In Vitro Generation of Heart Field-specific Cardiac Progenitor Cells

Abstract

Pluripotent stem cells offer great potential for understanding heart development and disease and for regenerative medicine. While recent advances in developmental cardiology have led to generating cardiac cells from pluripotent stem cells, it is unclear if the two cardiac fields - the first and second heart fields (FHF and SHF) - are induced in pluripotent stem cells systems. To address this, we generated a protocol for in vitro specification and isolation of heart field-specific cardiac progenitor cells. We used embryonic stem cells lines carrying Hcn4-GFP and Tbx1-Cre; Rosa-RFP reporters of the FHF and the SHF, respectively, and live cell immunostaining of the cell membrane protein Cxcr4, a SHF marker. With this approach, we generated progenitor cells which recapitulate the functional properties and transcriptome of their in vivo counterparts. Our protocol can be utilized to study early specification and segregation of the two heart fields and to generate chamber-specific cardiac cells for heart disease modelling. Since this is an in vitro organoid system, it may not provide precise anatomical information. However, this system overcomes the poor accessibility of gastrulation-stage embryos and can be upscaled for high-throughput screens.

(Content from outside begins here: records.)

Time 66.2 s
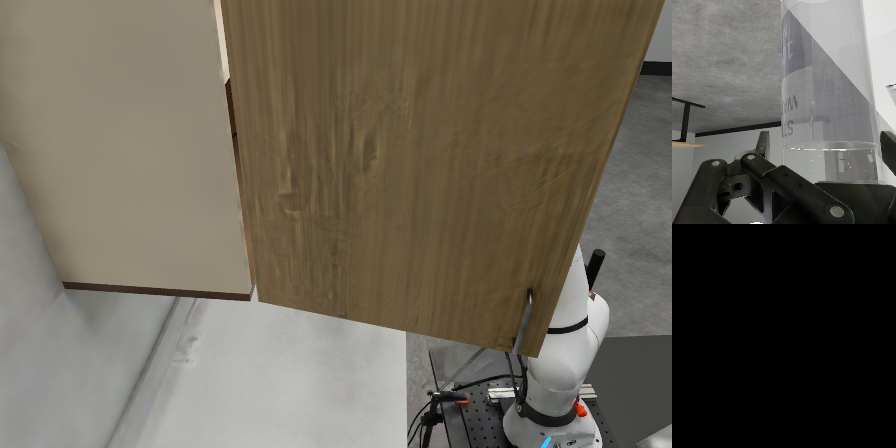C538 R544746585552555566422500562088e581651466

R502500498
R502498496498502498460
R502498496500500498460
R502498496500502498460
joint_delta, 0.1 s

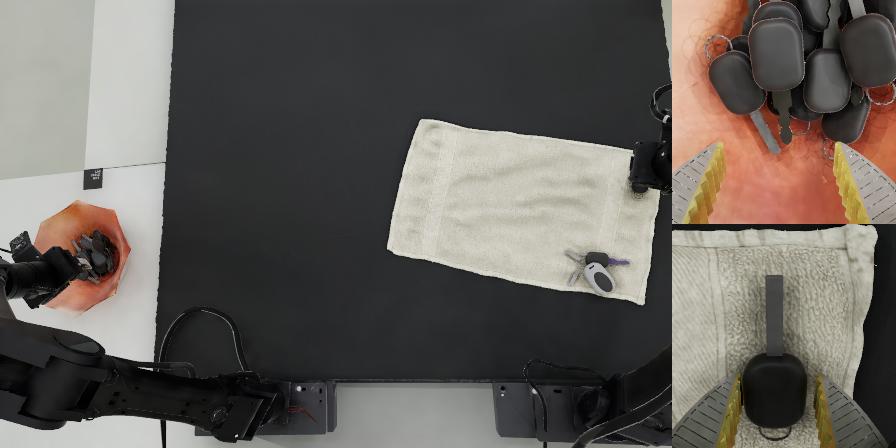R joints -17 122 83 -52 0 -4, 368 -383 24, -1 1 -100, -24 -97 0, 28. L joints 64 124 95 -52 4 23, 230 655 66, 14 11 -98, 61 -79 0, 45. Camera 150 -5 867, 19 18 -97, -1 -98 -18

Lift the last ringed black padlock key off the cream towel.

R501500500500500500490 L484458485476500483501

Figure 1:. Schematic representation of in vitro specification of heart field-specific cardiac progenitor cells.

mESCs form spheroids within 48 h. Then exposure to Activin A and BMP4 for 40 h will lead to mesodermal induction. Cardiac progenitor cells develop approximately 36 h later. Progenitors of the second or first heart field can be sorted using fluorescent activated cell sorting. Second heart field cells are marked by Tbx1-RFP expression vs first heart field that are marked by Hcn4-GFP. Alternatively, Isl1-RFP marks CPCs and using live immunostaining against Cxcr4 one can sort Isl1+, Cxcr4+ vs Isl1+, Cxcr4- CPCs that represent second vs first heart field cells respectively.

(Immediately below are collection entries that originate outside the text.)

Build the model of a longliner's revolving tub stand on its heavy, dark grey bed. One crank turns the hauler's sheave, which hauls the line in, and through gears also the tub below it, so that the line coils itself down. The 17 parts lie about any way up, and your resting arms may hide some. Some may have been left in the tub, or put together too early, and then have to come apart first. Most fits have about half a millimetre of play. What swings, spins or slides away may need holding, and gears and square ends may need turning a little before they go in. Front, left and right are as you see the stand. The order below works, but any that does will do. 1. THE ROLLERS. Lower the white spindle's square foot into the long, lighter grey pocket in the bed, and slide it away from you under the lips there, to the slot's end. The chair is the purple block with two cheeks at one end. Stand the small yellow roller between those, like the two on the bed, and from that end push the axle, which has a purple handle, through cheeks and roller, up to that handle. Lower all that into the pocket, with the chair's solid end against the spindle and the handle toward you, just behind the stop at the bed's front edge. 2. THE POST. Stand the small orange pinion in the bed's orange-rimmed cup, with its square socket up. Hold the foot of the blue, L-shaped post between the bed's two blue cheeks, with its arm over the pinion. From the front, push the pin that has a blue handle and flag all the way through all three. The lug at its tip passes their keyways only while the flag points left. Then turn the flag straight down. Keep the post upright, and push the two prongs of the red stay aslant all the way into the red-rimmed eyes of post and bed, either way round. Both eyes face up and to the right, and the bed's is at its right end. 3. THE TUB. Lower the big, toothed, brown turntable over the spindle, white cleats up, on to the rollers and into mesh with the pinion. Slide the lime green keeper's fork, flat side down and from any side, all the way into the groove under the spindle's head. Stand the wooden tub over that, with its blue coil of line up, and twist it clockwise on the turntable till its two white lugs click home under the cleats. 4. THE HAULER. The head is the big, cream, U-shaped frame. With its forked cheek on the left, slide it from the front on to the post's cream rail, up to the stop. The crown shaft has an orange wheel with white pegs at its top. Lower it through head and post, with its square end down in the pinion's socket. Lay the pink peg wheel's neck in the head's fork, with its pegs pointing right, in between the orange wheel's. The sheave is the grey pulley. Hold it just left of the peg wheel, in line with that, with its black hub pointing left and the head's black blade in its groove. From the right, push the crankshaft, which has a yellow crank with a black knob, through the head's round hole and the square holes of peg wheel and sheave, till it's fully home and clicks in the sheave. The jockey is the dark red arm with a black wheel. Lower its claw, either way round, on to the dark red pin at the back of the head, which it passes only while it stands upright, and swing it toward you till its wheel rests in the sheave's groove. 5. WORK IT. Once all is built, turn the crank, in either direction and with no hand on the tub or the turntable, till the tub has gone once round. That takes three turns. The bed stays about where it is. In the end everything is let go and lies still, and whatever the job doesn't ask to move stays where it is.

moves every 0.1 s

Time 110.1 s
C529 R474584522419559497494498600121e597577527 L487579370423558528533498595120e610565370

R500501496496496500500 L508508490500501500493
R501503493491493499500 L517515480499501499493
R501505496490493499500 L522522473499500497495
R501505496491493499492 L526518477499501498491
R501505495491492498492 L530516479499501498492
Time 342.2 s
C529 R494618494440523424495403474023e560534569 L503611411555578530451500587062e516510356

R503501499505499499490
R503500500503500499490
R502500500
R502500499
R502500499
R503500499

Figure 2:. Representative image of cardiac spheroids after CPC specification.

RFP marks Tbx1+ and GFP marks Hcn4+ CPCs. The two cell populations are formed in close proximity in a complimentary pattern. Scale bars = 50 μm.

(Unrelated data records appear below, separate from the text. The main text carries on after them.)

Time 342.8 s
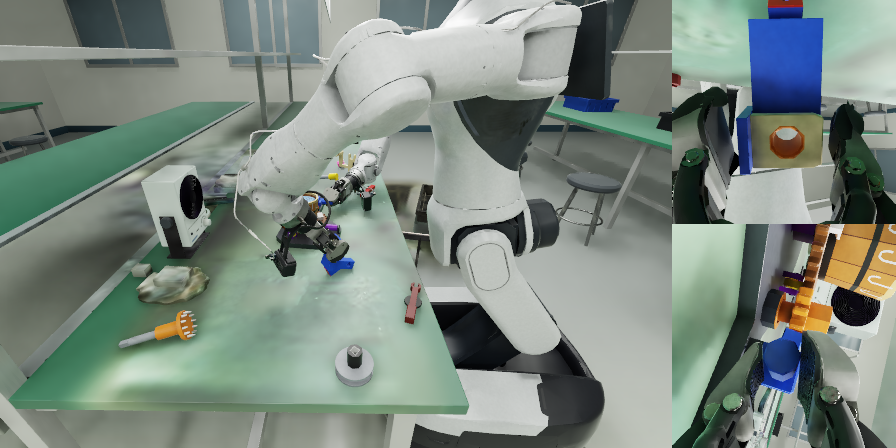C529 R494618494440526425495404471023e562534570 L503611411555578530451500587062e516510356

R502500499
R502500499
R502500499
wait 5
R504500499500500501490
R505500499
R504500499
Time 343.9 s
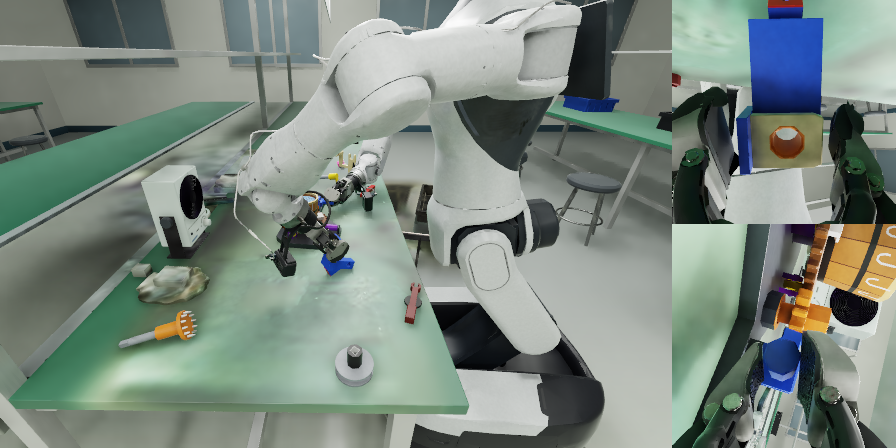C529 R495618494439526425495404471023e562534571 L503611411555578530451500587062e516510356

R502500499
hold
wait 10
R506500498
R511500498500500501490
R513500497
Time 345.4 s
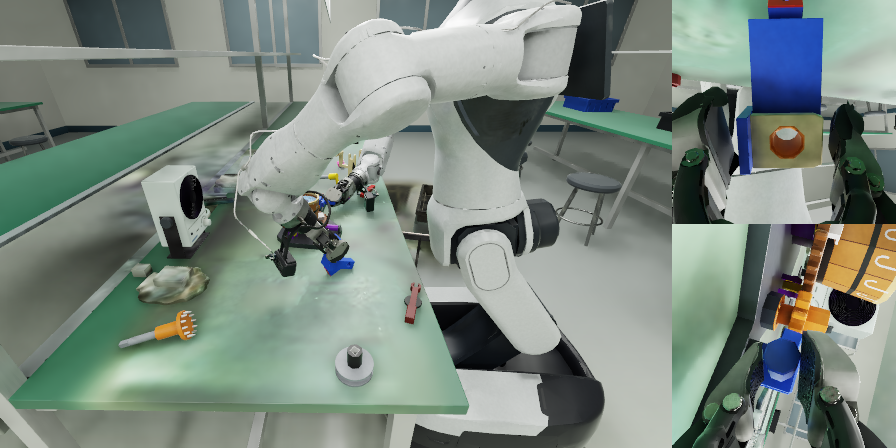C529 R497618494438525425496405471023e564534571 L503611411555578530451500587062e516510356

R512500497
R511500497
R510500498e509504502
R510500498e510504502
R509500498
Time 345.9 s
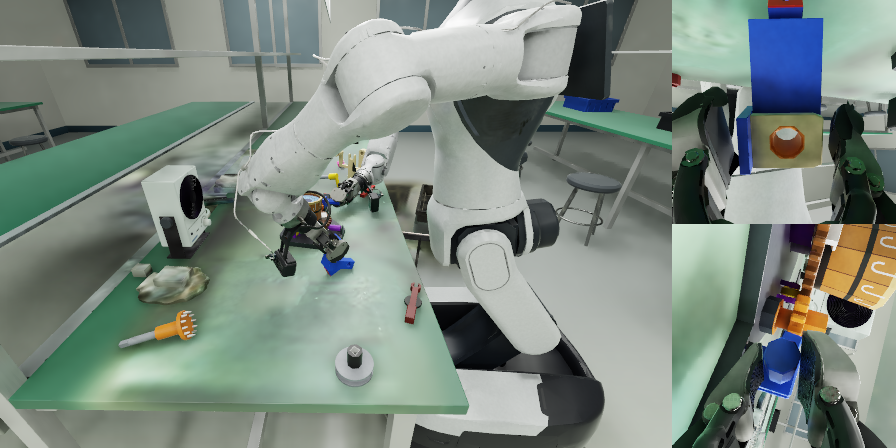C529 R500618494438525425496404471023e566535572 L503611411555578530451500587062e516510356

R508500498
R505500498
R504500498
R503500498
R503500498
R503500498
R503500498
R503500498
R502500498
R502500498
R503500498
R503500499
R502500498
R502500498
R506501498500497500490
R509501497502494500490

Figure 3:. Flow cytometric analysis of cardiac spheroids after exposure to different concentrations of Activin A and BMP4.

Adjusting the concentrations of the two morphogens leads to different percentages of Tbx1+ and Hcn4+ CPCs. The two populations were mainly affected by adjusting BMP4 concentration.

Figure 4:. Flow cytometric analysis of cardiac progenitor cells expressing Isl1 and are immunostained for Cxcr4.

Cardiac progenitors were first gated based on their Isl1 expression and then Isl1+, Cxcr4+ vs Isl1+, Cxcr4- cells were sorted.

Figure 5:. Flow cytometric analysis of cells derived from heart field-specific CPCs stained for cardiac Troponin T.

(A) Consistent with the higher myogenic potential of FHF cells, a high percentage of Hcn4-GFP+ cells differentiate to myocytes. (B) Analysis of all mESC-derived cardiomyocytes, where the vast majority are Hcn4-GFP+. (C) Cxcr4- CPCs differentiate to a higher percentage of cardiomyocytes.

Figure 6:. Representative cytometric analyses of failed/low efficiency in vitro differentiations.

(A) Flow cytometry analysis after 132 h of differentiation showing no formation of Hcn4-GFP cells and a very low percentage of Tbx1-RFP+ cells. (B) Low differentiation efficiency of mESCs expressing very low levels of Isl1.